There’s something strange that happens when you start to lose a massive amount of weight, your body shape actually changes. Duh, right? I know, I know, that’s the point. It shouldn’t come as any surprise but for some reason it does.
In theory, I certainly knew that I was going to get smaller. What I didn’t quite realize was going to happen was that, due to the uneven rate of shrinkage, certain parts of my body would start to bother me more. There are certain bits of pudge that I never really took notice of, but now make me scowl at them when I look in the mirror.
At the same time, some of the other areas that used to make me want to cry a little are now totally not an issue. Some days it almost feels like I’m looking in a funhouse mirror, or like I’m looking at someone else’s body that happens to have all of my scars. I suppose I ought to be grateful for those scars or I’d never be able to identify myself! Let's be honest, by now I love them anyway. Battle wounds.
Despite this shift, I seem to be more or less stuck with the pooch for a while. WTF is the pooch? It’s the lower belly fat. I really should draw you all a diagram with my nicknames for all the areas of my fat.
My mom thinks my “technical terms” are amusing…
The pooch used to just blend into the whole “fluffy” shape that was my torso, but now that a lot of the mass from my stomach is deflating, the pooch is becoming more and more noticeable. Sure, it’s shrinking too, but not at the same rate. It makes me half way reconsider my once “genius” idea to rig a vacuum cleaner to do at home lypo. Clearly that would be a safe and effective thing to try.

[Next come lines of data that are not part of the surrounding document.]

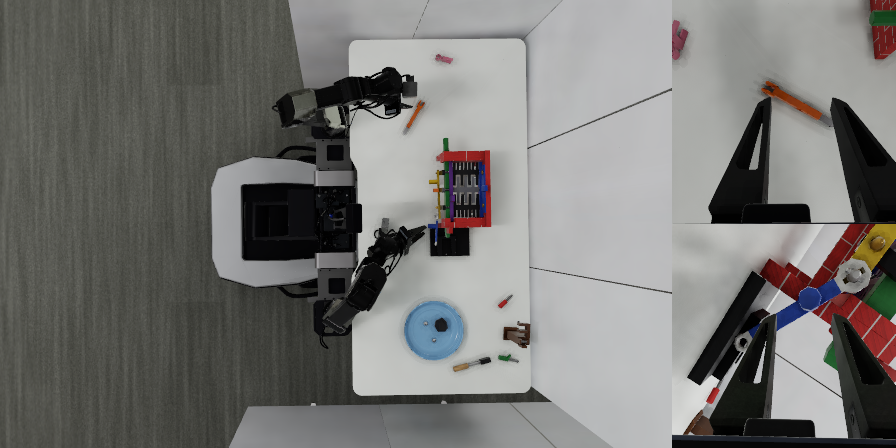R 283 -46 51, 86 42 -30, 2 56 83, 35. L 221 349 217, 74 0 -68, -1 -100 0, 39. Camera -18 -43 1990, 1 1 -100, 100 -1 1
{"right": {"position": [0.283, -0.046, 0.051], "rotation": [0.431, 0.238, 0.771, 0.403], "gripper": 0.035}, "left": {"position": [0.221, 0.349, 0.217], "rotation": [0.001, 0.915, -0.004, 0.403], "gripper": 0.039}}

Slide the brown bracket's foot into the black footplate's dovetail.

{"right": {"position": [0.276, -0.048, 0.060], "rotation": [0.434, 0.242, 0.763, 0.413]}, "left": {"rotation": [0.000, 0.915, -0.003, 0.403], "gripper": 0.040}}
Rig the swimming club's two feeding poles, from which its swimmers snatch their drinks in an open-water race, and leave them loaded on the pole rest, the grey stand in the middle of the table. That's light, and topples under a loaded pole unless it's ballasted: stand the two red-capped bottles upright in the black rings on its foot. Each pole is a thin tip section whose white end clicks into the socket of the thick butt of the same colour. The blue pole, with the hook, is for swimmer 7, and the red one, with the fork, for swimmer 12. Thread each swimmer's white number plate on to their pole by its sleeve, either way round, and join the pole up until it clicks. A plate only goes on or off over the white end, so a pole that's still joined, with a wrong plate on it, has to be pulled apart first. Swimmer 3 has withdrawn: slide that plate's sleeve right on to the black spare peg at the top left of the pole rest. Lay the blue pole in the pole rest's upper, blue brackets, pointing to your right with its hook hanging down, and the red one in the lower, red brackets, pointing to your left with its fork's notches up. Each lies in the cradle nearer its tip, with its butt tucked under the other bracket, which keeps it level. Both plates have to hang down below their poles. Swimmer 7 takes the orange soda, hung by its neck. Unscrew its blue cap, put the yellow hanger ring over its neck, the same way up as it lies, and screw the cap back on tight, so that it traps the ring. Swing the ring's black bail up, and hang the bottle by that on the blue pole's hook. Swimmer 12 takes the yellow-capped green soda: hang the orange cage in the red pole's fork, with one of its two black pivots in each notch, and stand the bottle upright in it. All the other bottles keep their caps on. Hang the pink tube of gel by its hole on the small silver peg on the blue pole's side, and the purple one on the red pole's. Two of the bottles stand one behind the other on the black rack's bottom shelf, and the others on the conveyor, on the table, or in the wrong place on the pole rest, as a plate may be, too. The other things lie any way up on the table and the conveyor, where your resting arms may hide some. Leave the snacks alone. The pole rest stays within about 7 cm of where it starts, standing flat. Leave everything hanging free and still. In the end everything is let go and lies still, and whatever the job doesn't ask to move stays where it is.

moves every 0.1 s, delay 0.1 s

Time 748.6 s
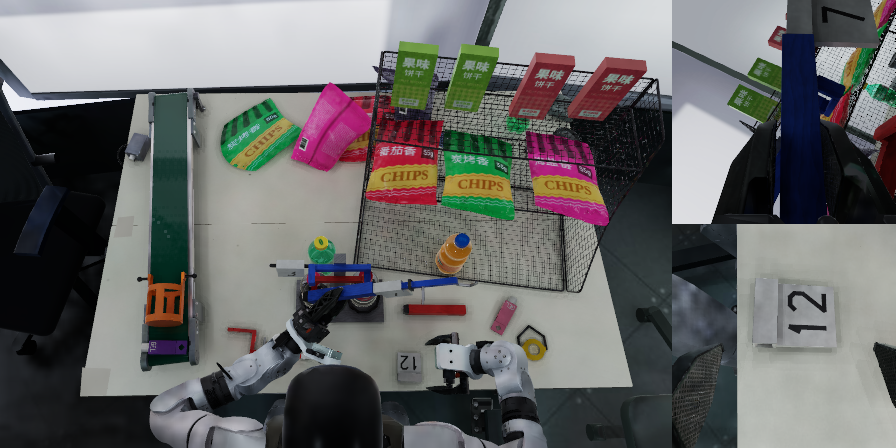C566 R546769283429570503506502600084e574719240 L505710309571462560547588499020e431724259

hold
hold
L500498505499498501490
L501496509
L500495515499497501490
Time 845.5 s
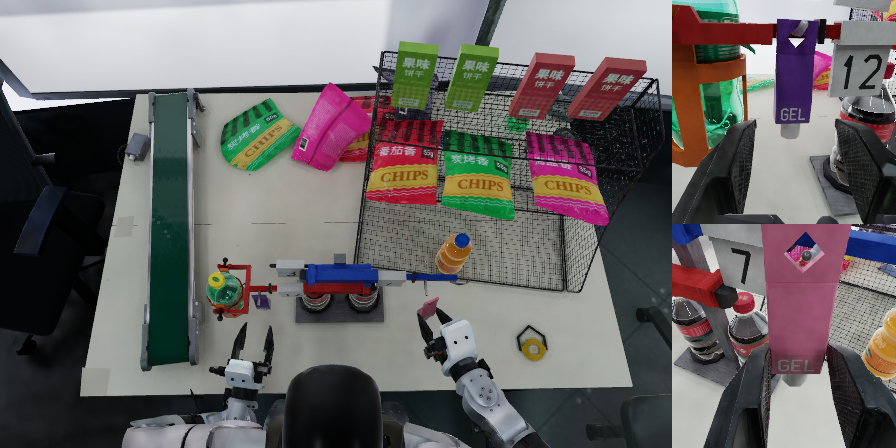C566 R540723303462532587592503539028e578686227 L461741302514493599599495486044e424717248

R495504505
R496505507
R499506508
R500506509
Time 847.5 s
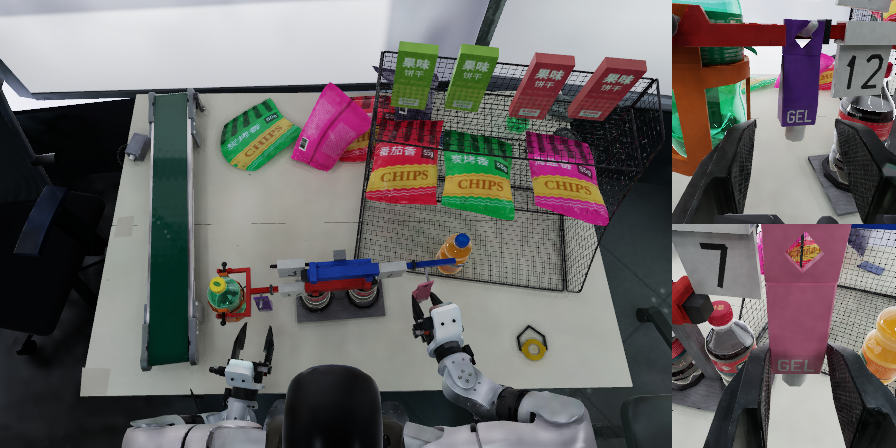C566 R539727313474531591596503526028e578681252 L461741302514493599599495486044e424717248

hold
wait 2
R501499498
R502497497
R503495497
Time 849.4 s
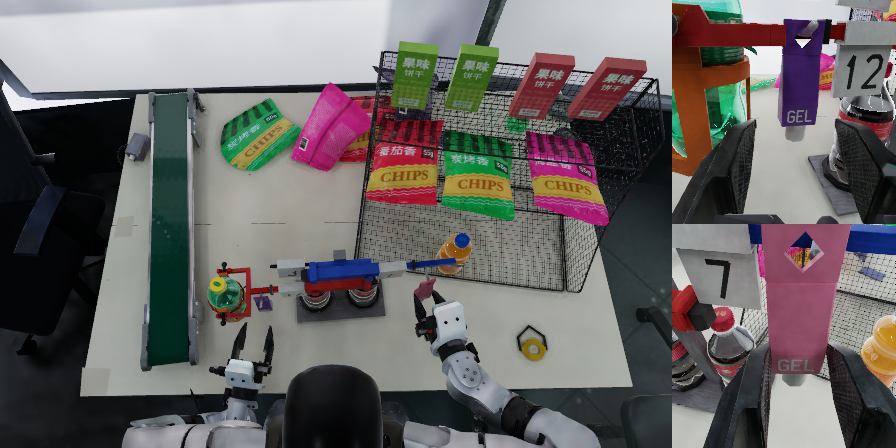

Actually, that idea isn’t original. I saw it on Tales from the Crypt and THAT didn’t end well. Come to think of it, nothing on that show ever did. Was anyone else’s child-psyche completely scarred by that show? I mean, that dude’s laugh alone… Plus he’s a perfect example of why moisturizer and good conditioner are essential. Yes, I was that vain even as a child.
Anyway, this pooch business really gets me down sometimes and you can only listen to Fat Bottom Girls so many times on repeat before your neighbor thinks knows there’s something wrong with you.
Yet, there is a serious plus in this whole “my body’s changing shape” thing. My upper body has never looked so good. The extra flub that sat on my sides and under my arms has shrunk so much that it no longer looks like I have wrap around boobs. You know, boobs that just plain connect into your back fat. Oh, and I appear to have a real live neck which is something I never even suspected.
Really there’s nothing that I can do about the pooch situation except for continuing to lose weight, do strength training, keep Fat Bottom Girls on repeat, and try to pay more attention to the positive changes than the negative ones… and never watch Tales from the Crypt EVER again.